Some doctors prescribe it to treat nausea and vomiting, especially if they’re symptoms of chemotherapy. There is also evidence it can help with seizures and multiple sclerosis-related pain and spasticity, Boehnke says. It also may help some people who have chronic pain get sleep.

In addition, says Grinspoon, it’s less habit-forming and has fewer side effects than opioids used for pain, sleeping pills for insomnia, or benzodiazepines for anxiety.

But a knowledgeable doctor is key to using it safely. Why? Well, for one, there can be paradoxical reactions. Some patients who have taken cannabis to lessen anxiety or nausea, for example, report the opposite effect.

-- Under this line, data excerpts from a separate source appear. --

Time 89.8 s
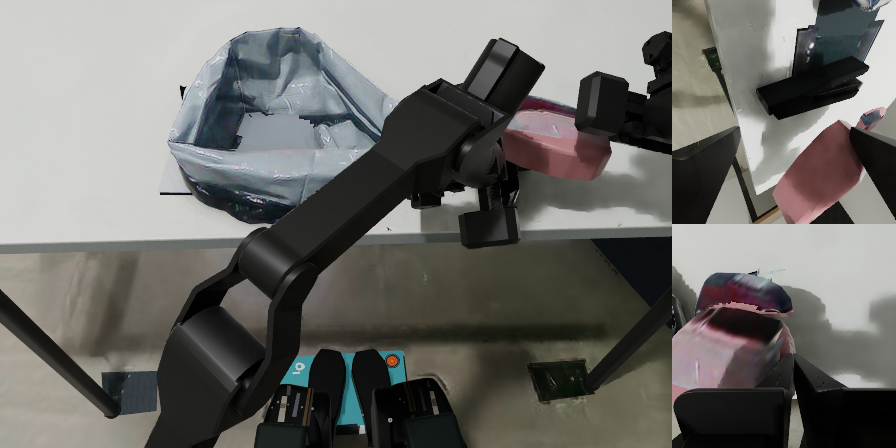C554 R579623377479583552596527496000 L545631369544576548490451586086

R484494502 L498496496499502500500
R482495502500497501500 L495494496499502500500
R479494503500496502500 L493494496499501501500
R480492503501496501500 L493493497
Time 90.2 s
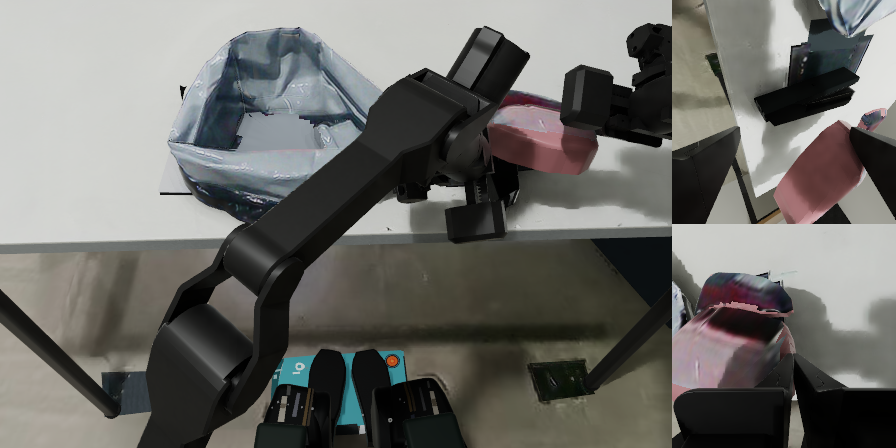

Another reason: A young patient who used cannabis in college without issue may respond more favorably than an 80-year-old patient on numerous medications who has never consumed it, Grinspoon says. 

“Cannabis, like all other medicines, is not harmless,” he says, explaining that teenagers, people with a history of psychosis, and pregnant and breastfeeding women should avoid it.

There can also be side effects and interactions with other medicines, so it’s best to consult your primary care doctor before starting any cannabis treatment plan, he says.

 

 

Thirty-eight states and the District of Columbia have “comprehensive medical programs,” which means they allow medical use of cannabis products beyond CBD and low-THC level products (as defined by individual state law). Nine permit “limited medical use,” usually in the form of low-THC, high-CBD oils and other products. Only Idaho and Nebraska maintain outright bans, while Kansas allows extremely limited use. 

States that ban or heavily limit marijuana are barring a treatment option that shows real promise for some conditions with low risk of addiction, and no risk of lethal overdose, Boehnke says. People who seek out medical cannabis in these states risk not only legal problems, but also – due to the lack of any regulations – the possibility of a contaminated or poor-quality product.

And even where it is legal, there’s a huge need for more education, especially among the medical community.

Lopsided research, misinformation, and a confusing patchwork of regulation leaves many doctors confused over how and when to prescribe it, Grinspoon says.

“There’s a lot we don’t know, and doctors have been some of the main recipients of the misinformation,” he says. “The most important thing is doctors find a way to talk comfortably with their patients about cannabis, even if they’re against it. That’s true with all drugs. We need open, honest, two-way conversations.”